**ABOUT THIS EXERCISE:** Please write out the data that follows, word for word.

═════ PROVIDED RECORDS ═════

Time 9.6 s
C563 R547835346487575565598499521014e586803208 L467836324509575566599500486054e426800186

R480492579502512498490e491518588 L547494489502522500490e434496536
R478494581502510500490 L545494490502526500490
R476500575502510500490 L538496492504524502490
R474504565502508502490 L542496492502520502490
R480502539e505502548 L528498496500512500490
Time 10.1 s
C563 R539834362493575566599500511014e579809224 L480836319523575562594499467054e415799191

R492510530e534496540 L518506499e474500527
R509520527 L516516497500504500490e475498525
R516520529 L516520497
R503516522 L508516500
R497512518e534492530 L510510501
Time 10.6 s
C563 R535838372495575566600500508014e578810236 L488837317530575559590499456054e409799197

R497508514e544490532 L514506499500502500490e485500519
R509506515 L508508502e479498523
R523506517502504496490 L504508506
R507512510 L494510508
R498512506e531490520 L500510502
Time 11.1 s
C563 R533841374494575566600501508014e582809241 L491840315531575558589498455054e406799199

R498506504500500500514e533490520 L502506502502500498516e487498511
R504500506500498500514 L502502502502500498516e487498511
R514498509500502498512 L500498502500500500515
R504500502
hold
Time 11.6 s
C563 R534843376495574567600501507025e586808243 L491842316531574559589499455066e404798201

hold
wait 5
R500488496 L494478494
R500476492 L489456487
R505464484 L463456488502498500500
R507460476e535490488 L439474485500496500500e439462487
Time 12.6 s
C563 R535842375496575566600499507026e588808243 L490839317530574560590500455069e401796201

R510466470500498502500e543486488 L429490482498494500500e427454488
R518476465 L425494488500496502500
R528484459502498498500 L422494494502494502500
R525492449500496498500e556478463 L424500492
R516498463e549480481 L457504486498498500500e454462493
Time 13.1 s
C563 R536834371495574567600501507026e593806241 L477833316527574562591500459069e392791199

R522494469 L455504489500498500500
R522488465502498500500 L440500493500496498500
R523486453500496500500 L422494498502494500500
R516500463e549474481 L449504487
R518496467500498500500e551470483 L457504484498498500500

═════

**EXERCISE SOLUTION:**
Time 9.6 s
C563 R547835346487575565598499521014e586803208 L467836324509575566599500486054e426800186

R480492579502512498490e491518588 L547494489502522500490e434496536
R478494581502510500490 L545494490502526500490
R476500575502510500490 L538496492504524502490
R474504565502508502490 L542496492502520502490
R480502539e505502548 L528498496500512500490
Time 10.1 s
C563 R539834362493575566599500511014e579809224 L480836319523575562594499467054e415799191

R492510530e534496540 L518506499e474500527
R509520527 L516516497500504500490e475498525
R516520529 L516520497
R503516522 L508516500
R497512518e534492530 L510510501
Time 10.6 s
C563 R535838372495575566600500508014e578810236 L488837317530575559590499456054e409799197

R497508514e544490532 L514506499500502500490e485500519
R509506515 L508508502e479498523
R523506517502504496490 L504508506
R507512510 L494510508
R498512506e531490520 L500510502
Time 11.1 s
C563 R533841374494575566600501508014e582809241 L491840315531575558589498455054e406799199

R498506504500500500514e533490520 L502506502502500498516e487498511
R504500506500498500514 L502502502502500498516e487498511
R514498509500502498512 L500498502500500500515
R504500502
hold
Time 11.6 s
C563 R534843376495574567600501507025e586808243 L491842316531574559589499455066e404798201

hold
wait 5
R500488496 L494478494
R500476492 L489456487
R505464484 L463456488502498500500
R507460476e535490488 L439474485500496500500e439462487
Time 12.6 s
C563 R535842375496575566600499507026e588808243 L490839317530574560590500455069e401796201

R510466470500498502500e543486488 L429490482498494500500e427454488
R518476465 L425494488500496502500
R528484459502498498500 L422494494502494502500
R525492449500496498500e556478463 L424500492
R516498463e549480481 L457504486498498500500e454462493
Time 13.1 s
C563 R536834371495574567600501507026e593806241 L477833316527574562591500459069e392791199

R522494469 L455504489500498500500
R522488465502498500500 L440500493500496498500
R523486453500496500500 L422494498502494500500
R516500463e549474481 L449504487
R518496467500498500500e551470483 L457504484498498500500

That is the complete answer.